Клара, уже совсем увядшая, протирала приборы и раскладывала их по коробкам. Звяканье падающих в коробку ложек летело в сад. Вцепившись в калитку, Вера Яковлевна с грустью смотрела на обеих племянниц, потом приступ прошел, и она подумала, что для той новой жизни, которая начнется с завтрашнего дня на даче, у нее совсем не осталось сил.

С этим отстраненным чувством она и легла, перед сном перебрав и спрятав в стол республиканские газеты с траурным портретом сестры.

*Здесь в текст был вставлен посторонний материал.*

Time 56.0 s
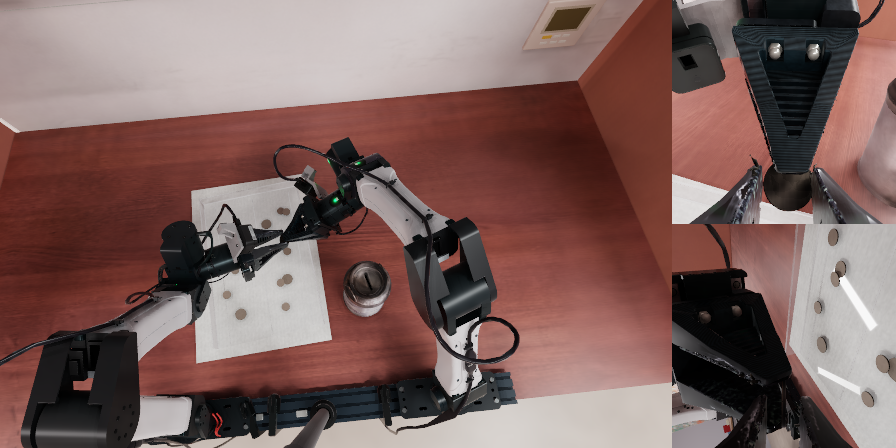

Снимок, сделанный лет десять назад, был хорошо знаком Вере Яковлевне и никогда ей не нравился. Сестра смотрелась на нем очень уж официально и чинно. Это была сановная маска без каких-либо временны́х примет, и, вспоминая ту Зиночку, что сидела с ней в одной лодке, вспоминая ее прекрасное молодое лицо, дышавшее верой, надеждой, нравственной силой, да и просто свежестью чувств, Вера Яковлевна всякий раз искренне жалела сестру и находила в этом сравнении лица и маски свое какое-то объяснение ноткам горечи и усталости, появившимся под старость в голосе Зинаиды, ее внезапным приступам бесцеремонности и раздражительности.

Ровно в одиннадцать, ни на минуту не отступая от обычного своего распорядка, Вера Яковлевна легла спать. К этому времени стихла музыка в новом баре между первым и вторым пляжами, отрясавшая вечернюю росу с окрестной сирени. В волглой, оглушенной ночи не сразу стал слышен шорох тумана, потом робко щелкнул, послушал тишину и еще раз щелкнул шальной соловей, то ли перепутавший август с маем, то ли не успевший спеть свое по весне.